Local resident recalls working in coal mine

Walter Wettstein went to work in a Crawford County coal mine when he was 12 years old.

When he turned 17, Wettstein couldn’t wait to get out of the mines and enlist in the Navy. Then, World War II was raging.

“It was a bad way to make a living,” said Wettstein, 81, of Lawrence.

Wettstein grew up in Pittsburg. His father worked his entire career in a coal mine. He died at 81 from black lung disease, caused by an accumulation of coal dust in his lungs.

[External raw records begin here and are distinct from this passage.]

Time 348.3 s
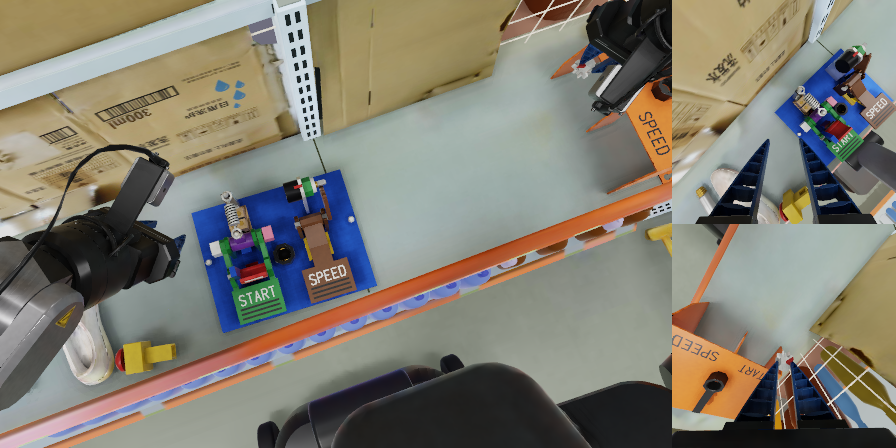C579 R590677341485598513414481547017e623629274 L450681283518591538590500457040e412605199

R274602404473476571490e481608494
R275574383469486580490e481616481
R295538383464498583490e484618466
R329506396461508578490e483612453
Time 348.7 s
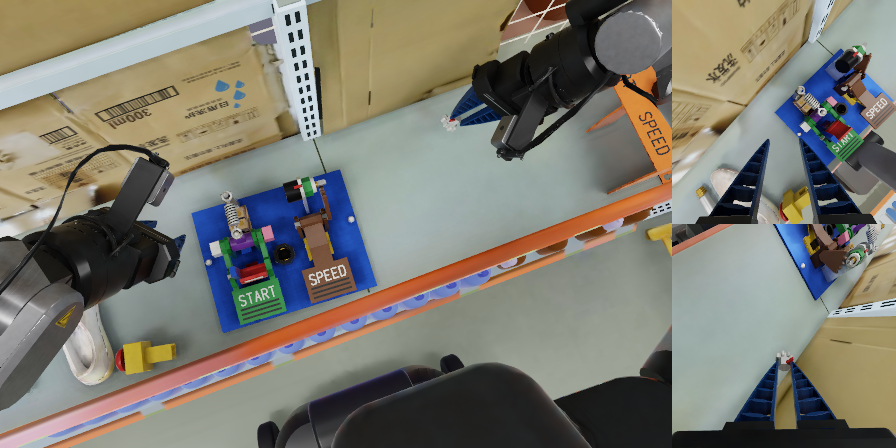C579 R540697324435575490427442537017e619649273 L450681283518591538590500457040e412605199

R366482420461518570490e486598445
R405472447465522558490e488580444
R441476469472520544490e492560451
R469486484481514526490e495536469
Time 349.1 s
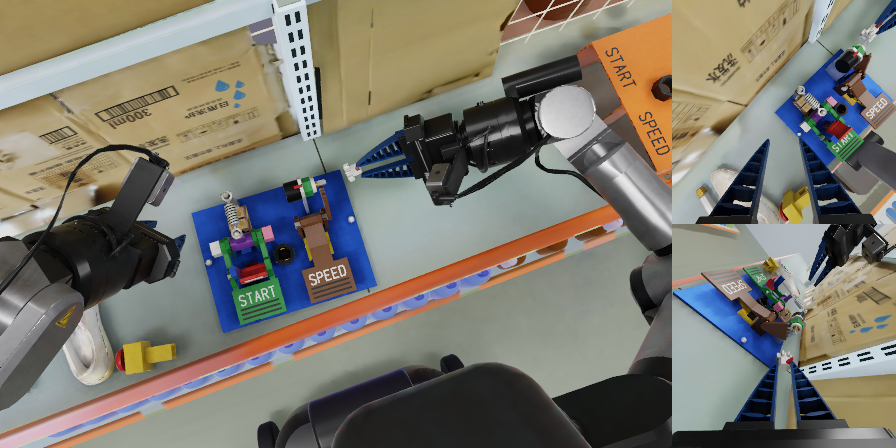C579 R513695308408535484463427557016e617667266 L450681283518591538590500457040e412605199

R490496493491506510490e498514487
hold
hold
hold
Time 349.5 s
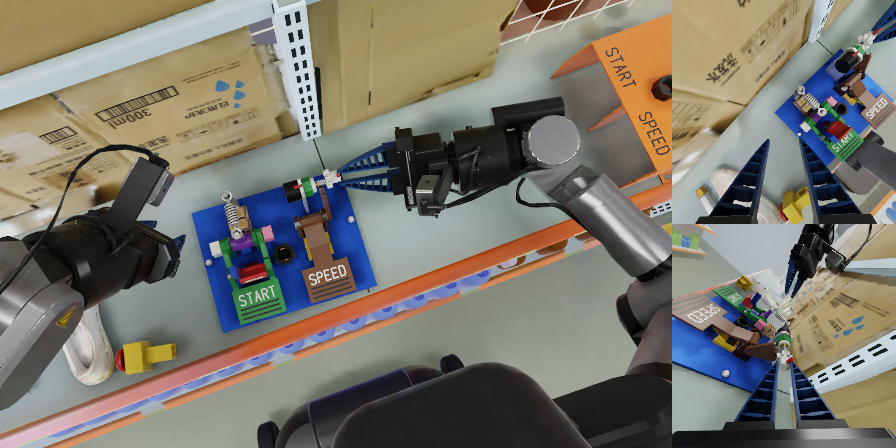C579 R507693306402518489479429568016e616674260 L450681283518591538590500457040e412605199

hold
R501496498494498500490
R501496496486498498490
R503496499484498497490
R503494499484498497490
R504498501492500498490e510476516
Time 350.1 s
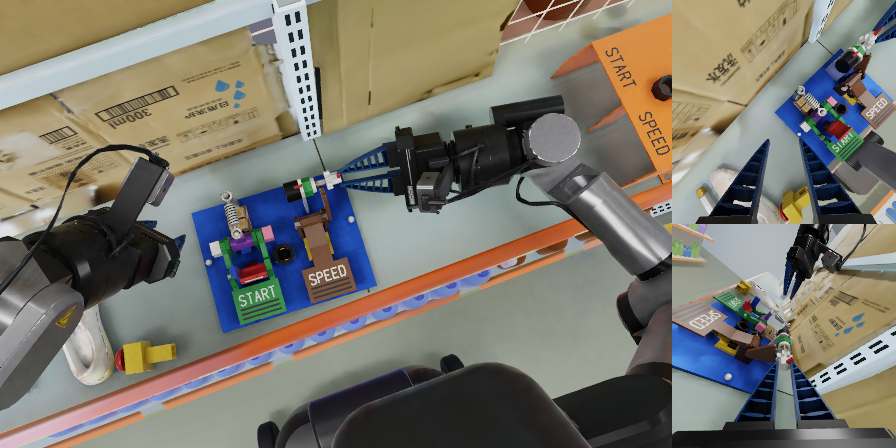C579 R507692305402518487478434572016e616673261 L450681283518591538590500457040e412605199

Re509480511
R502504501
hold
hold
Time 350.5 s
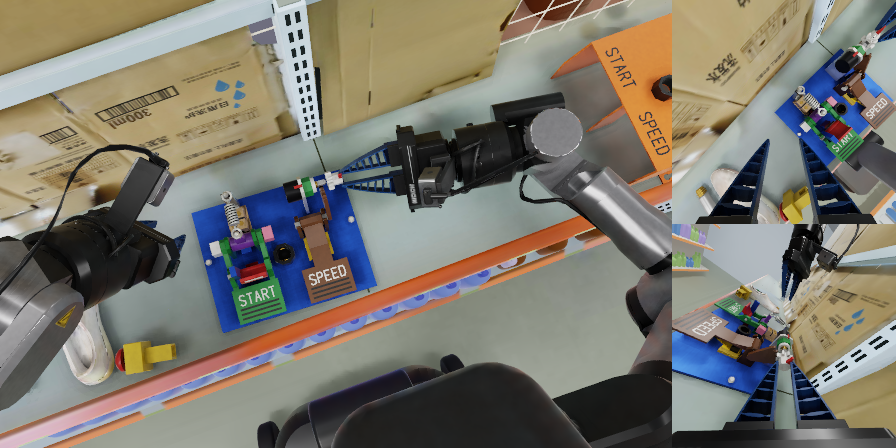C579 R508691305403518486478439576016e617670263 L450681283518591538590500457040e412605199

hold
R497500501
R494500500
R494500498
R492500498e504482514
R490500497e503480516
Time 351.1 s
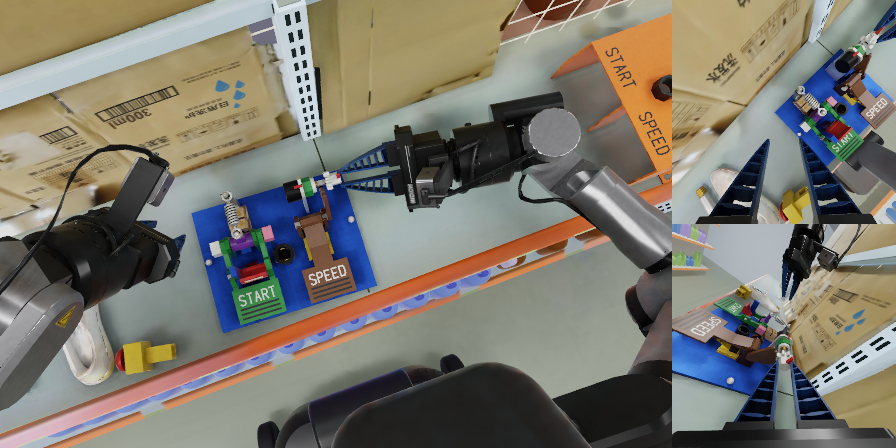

Wettstein’s primary job when he started was to go down into the mines and make sure the coal cars were properly loaded.

“It was kind of scary,” Wettstein said of the first time he went into the mine. “I didn’t really like it.”

Eventually Wettstein got a job on the surface operating a shaft elevator.

Lawrence coal miner Walter Wettstein

The work was much harder on his father, who would dig out the coal in narrow, low passageways while crawling on his knees. The job was dangerous. Veins of methane gas often was found along with the coal and sometimes it ignited.

“It would burn the shirt off his back,” Wettstein said.

After he got out of the Navy, Wettstein went to work for Kansas Gas and Electric Co. and stayed until he retired.

“I made up my mind after I left I was never going back to the mines,” Wettstein said.